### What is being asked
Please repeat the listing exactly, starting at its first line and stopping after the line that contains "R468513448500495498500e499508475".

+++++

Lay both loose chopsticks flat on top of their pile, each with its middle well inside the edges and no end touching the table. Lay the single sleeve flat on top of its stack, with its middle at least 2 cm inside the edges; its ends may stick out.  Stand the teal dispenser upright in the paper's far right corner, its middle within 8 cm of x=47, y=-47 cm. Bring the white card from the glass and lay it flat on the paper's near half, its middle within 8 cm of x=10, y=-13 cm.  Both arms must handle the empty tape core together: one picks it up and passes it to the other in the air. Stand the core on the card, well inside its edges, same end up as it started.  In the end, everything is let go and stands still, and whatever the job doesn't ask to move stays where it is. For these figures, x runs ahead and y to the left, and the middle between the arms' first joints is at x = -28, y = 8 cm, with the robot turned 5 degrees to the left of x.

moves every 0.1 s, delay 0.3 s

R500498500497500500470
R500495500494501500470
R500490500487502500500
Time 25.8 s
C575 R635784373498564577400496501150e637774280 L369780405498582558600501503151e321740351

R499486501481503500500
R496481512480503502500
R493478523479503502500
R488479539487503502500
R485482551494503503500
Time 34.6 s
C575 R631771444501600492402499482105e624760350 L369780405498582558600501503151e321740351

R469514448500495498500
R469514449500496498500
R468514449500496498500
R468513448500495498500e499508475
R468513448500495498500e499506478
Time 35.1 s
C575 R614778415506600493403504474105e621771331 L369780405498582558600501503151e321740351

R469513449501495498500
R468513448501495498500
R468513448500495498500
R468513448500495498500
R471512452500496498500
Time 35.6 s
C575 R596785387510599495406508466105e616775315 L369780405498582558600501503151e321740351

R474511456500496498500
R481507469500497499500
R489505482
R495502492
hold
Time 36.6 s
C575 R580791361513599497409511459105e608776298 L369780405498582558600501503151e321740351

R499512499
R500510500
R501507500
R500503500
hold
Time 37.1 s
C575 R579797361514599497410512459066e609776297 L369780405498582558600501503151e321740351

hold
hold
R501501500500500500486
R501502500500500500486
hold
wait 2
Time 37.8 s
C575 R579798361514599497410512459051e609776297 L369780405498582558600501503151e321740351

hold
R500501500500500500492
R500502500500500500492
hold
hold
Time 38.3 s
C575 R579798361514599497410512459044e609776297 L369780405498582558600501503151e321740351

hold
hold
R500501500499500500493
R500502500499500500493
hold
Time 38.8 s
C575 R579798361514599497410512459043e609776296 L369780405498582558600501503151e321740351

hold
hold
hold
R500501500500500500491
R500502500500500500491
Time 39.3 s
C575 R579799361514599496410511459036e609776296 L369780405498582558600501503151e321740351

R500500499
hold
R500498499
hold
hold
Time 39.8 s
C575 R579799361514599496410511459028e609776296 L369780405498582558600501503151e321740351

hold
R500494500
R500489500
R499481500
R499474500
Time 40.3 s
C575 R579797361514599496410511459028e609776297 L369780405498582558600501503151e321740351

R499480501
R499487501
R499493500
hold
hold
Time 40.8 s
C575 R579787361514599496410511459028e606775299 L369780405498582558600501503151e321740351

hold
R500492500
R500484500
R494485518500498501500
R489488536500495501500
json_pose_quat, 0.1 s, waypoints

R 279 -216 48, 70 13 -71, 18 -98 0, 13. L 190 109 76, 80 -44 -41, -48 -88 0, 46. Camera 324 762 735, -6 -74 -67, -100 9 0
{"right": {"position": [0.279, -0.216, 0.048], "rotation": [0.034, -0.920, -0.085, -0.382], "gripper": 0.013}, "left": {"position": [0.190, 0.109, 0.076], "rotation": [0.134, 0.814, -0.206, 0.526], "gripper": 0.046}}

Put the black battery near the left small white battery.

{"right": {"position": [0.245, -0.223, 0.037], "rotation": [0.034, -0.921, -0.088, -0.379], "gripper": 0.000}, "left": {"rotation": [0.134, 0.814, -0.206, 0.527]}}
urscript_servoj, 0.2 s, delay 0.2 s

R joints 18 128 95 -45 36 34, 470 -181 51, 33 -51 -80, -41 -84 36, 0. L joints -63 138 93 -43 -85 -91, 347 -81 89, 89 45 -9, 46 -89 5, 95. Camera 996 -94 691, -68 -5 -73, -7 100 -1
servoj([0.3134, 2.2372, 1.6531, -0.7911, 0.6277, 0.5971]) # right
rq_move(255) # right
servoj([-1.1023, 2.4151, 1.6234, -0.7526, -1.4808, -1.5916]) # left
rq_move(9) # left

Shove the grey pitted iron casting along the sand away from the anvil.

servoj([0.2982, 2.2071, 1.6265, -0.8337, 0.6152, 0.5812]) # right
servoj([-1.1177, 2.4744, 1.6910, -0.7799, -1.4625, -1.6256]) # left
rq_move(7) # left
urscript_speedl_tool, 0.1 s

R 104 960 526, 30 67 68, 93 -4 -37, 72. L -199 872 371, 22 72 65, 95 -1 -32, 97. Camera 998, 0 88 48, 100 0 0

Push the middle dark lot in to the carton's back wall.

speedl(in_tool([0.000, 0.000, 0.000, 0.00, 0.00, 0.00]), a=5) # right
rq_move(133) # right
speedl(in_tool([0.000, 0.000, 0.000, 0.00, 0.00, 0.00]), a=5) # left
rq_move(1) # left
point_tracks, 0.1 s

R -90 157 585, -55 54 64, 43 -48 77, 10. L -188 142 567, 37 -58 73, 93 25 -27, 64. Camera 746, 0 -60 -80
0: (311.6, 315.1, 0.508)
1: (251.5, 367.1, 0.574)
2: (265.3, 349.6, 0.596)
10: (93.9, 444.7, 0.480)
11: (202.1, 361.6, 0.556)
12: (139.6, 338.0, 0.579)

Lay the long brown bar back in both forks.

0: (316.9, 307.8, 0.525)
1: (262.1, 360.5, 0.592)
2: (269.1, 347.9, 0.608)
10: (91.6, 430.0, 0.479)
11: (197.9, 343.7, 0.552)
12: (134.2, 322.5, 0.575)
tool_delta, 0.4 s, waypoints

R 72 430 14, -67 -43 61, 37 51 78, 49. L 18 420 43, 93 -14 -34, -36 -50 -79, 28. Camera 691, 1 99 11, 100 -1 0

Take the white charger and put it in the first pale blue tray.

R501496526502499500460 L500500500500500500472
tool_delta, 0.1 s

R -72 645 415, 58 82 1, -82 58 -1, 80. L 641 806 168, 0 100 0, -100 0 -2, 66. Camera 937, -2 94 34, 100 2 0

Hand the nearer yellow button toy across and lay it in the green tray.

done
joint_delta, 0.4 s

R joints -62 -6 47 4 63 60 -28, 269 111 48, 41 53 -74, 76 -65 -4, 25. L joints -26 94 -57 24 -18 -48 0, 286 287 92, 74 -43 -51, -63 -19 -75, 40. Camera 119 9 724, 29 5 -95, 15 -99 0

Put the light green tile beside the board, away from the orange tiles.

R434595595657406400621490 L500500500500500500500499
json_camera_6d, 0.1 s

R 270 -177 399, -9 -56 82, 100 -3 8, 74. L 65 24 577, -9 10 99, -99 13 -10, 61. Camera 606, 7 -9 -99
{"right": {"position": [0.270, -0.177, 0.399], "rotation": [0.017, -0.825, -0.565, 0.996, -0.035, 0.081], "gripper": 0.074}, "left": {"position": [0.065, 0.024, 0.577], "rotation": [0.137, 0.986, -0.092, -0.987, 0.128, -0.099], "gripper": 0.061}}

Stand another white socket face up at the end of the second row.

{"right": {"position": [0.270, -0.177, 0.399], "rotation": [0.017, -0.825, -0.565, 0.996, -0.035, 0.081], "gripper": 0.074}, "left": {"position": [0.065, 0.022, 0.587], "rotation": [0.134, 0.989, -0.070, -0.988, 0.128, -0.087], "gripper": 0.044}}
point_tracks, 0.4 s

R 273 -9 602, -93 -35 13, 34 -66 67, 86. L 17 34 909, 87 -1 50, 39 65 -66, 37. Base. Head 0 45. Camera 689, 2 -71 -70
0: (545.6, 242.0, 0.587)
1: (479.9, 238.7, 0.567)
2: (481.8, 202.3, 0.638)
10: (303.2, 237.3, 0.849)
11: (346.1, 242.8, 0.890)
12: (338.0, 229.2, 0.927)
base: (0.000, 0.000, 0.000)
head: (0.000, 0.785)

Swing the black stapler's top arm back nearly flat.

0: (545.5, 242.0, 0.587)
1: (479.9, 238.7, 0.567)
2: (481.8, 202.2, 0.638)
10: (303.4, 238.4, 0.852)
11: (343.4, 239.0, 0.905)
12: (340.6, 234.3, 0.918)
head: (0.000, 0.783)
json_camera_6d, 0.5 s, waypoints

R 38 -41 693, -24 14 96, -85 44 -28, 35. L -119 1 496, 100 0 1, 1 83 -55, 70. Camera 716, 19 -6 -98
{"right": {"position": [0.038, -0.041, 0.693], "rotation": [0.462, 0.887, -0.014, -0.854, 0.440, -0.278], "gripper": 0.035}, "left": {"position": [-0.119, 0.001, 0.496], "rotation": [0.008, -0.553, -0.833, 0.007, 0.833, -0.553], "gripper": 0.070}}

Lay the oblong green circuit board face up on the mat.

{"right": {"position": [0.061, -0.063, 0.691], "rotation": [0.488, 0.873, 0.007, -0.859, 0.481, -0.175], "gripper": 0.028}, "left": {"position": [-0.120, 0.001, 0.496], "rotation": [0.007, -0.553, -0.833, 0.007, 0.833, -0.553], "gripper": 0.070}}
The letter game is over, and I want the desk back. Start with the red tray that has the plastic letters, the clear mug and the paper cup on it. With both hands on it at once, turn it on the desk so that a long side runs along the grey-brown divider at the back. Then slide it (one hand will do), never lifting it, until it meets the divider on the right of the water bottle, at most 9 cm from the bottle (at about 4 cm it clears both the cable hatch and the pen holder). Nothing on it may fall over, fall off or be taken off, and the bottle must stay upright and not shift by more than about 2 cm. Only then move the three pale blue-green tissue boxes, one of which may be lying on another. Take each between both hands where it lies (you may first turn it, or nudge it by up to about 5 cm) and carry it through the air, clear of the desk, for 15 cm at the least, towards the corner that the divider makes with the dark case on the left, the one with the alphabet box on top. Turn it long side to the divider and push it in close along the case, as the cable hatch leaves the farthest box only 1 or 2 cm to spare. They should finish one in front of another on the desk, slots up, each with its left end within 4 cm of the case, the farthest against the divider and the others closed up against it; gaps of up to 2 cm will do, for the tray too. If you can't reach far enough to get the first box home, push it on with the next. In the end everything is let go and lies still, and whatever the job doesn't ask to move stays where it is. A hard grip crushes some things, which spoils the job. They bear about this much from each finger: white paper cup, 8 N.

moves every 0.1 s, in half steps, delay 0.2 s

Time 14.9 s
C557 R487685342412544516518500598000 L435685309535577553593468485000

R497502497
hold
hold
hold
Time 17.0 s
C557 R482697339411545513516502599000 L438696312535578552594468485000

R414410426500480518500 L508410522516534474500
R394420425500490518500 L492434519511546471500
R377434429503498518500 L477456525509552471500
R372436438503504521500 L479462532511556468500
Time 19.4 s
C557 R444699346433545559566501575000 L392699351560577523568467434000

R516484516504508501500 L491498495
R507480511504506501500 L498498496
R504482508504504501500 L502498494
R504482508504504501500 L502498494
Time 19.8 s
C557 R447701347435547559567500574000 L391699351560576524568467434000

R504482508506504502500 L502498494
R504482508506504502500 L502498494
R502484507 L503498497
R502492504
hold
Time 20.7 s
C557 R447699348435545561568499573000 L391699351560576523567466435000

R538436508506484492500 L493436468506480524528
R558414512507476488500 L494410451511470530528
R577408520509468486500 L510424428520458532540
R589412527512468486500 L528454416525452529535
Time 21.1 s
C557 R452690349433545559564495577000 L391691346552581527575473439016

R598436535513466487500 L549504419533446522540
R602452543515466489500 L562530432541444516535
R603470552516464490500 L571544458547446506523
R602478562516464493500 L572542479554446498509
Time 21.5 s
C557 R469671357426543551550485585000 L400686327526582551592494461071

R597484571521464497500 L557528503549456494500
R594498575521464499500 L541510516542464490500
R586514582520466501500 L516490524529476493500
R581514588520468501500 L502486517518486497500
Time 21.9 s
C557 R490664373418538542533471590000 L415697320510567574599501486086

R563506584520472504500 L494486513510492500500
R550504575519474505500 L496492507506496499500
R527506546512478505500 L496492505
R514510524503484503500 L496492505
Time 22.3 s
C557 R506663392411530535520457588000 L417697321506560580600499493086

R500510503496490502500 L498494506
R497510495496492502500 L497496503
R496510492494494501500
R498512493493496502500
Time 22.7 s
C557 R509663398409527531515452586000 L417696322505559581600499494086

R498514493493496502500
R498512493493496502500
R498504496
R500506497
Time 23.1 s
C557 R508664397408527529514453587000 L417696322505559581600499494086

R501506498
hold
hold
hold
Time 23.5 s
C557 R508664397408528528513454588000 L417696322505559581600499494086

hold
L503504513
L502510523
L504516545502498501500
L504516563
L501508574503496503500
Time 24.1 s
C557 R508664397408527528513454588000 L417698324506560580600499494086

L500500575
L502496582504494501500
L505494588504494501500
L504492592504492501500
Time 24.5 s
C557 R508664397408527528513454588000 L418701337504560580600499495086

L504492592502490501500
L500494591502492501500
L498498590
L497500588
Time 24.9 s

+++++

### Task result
Lay both loose chopsticks flat on top of their pile, each with its middle well inside the edges and no end touching the table. Lay the single sleeve flat on top of its stack, with its middle at least 2 cm inside the edges; its ends may stick out.  Stand the teal dispenser upright in the paper's far right corner, its middle within 8 cm of x=47, y=-47 cm. Bring the white card from the glass and lay it flat on the paper's near half, its middle within 8 cm of x=10, y=-13 cm.  Both arms must handle the empty tape core together: one picks it up and passes it to the other in the air. Stand the core on the card, well inside its edges, same end up as it started.  In the end, everything is let go and stands still, and whatever the job doesn't ask to move stays where it is. For these figures, x runs ahead and y to the left, and the middle between the arms' first joints is at x = -28, y = 8 cm, with the robot turned 5 degrees to the left of x.

moves every 0.1 s, delay 0.3 s

R500498500497500500470
R500495500494501500470
R500490500487502500500
Time 25.8 s
C575 R635784373498564577400496501150e637774280 L369780405498582558600501503151e321740351

R499486501481503500500
R496481512480503502500
R493478523479503502500
R488479539487503502500
R485482551494503503500
Time 34.6 s
C575 R631771444501600492402499482105e624760350 L369780405498582558600501503151e321740351

R469514448500495498500
R469514449500496498500
R468514449500496498500
R468513448500495498500e499508475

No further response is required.